Fu proprio Erdogan (ora presidente) in persona a denunciare pubblicamente questa inchiesta di Dündar come una manipolazione Gülenista e cioè dei sostenitori di Fethullah Gülen, il filosofo islamico che vive in esilio volontario negli Stati Uniti, che era stato uno dei suoi più stretti alleati fino aver ordito un complotto per rovesciare il governo Akp e di aver creato per questo uno Stato parallelo infiltrando nel corso degli anni propri uomini dentro la magistratura e le forze di sicurezza. Erdoan disse che gli autori del servizio avrebbero pagato per questo, anche con l’ergastolo.

Dopo diversi mesi di galera la Corte costituzionale il 25 febbraio scorso ne ordinò la scarcerazione per violazione dei diritti costituzionali dei due giornalisti. Sono stati poi assolti dall’accusa di spionaggio e il tribunale si è dichiarato incompetente per l’accusa di sovversione dell’ordine democratico.
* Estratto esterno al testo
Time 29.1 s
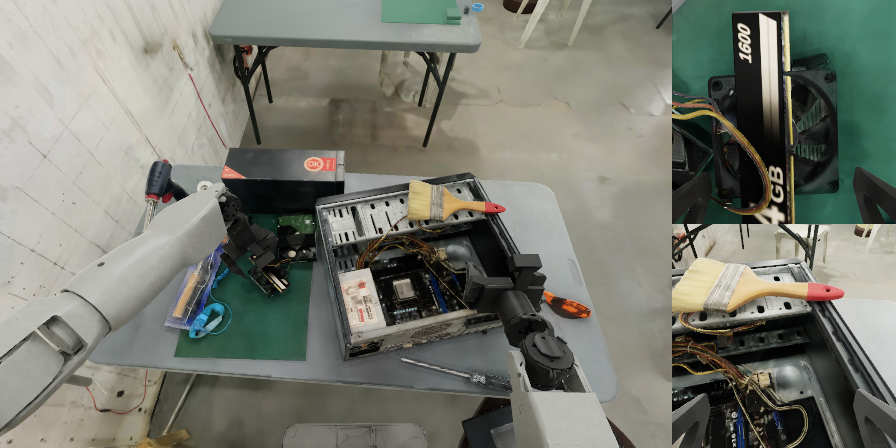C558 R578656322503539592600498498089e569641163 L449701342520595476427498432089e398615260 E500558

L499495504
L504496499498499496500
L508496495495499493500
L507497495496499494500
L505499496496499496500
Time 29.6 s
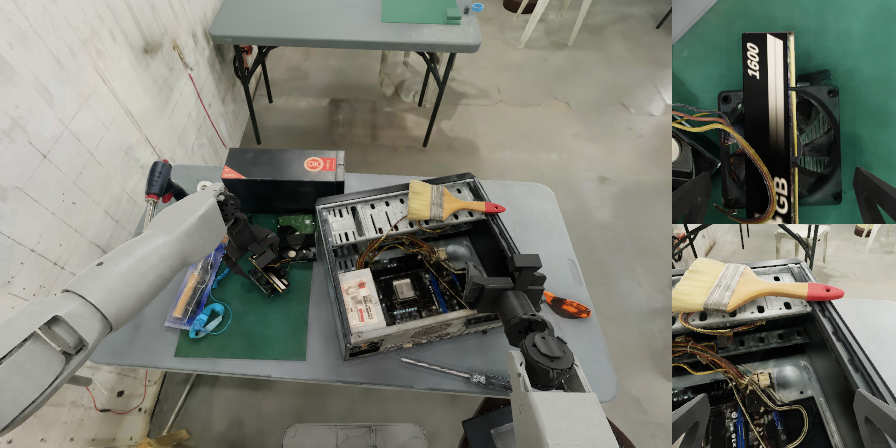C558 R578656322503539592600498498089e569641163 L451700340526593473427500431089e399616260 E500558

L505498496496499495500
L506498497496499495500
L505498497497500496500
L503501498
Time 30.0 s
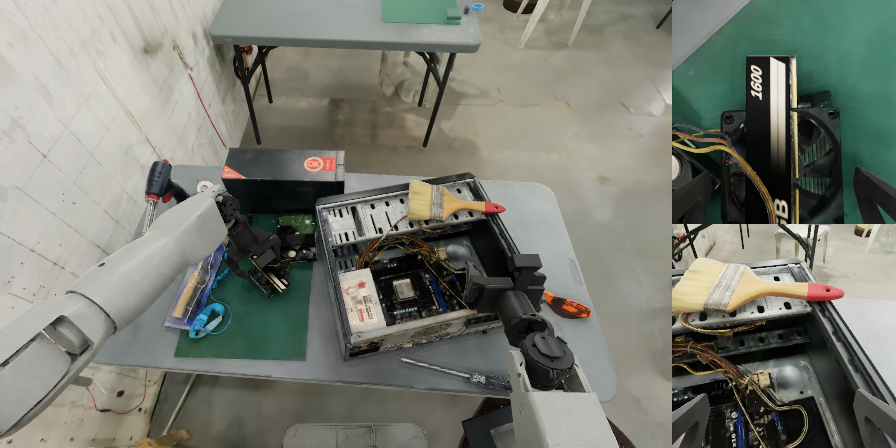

Nel frattempo la situazione dei diritti umani in Turchia è decisamente peggiorata.I media hanno subìto pressioni senza precedenti da parte del governo e la libera espressione, anche online, ne ha sofferto in modo significativo. Vari procedimenti penali, anche sulla base delle leggi su diffamazione e antiterrorismo, hanno colpito attivisti politici, giornalisti e altre persone che avevano criticato l’operato di funzionari pubblici o la politica del governo. Il governo ha esercitato enormi pressioni sugli organi d’informazione, spesso mettendo all’indice giornalisti critici che poi sono stati minacciati e aggrediti da assalitori spesso non identificati. Giornalisti sono stati licenziati dopo aver criticato il governo. Sono oltre 105 i procedimenti penali per vilipendio del presidente Erdogan, ai sensi dell’articolo 299 del codice penale.

Ieri l’attentatore quarantenne, che si è poi scoperto proveniente da Sivas, in Anatolia, quando ha cercato di sparare a Dundar, gli ha urlato: «Traditore della patria».

A fermare la sua mano omicida non è stata la polizia ma la moglie del giornalista, Dilek, e l’avvocato e deputato del partito di opposizione Chp, Muharram Erkek.

La sentenza di condanna a cinque anni per Dundar è stata definita dal suo legale un «colpo mortale contro la libertà di stampa» e non è coerente con i principi della Costituzione turca. Costituzione che per altro Erdogan ora vuole riformare.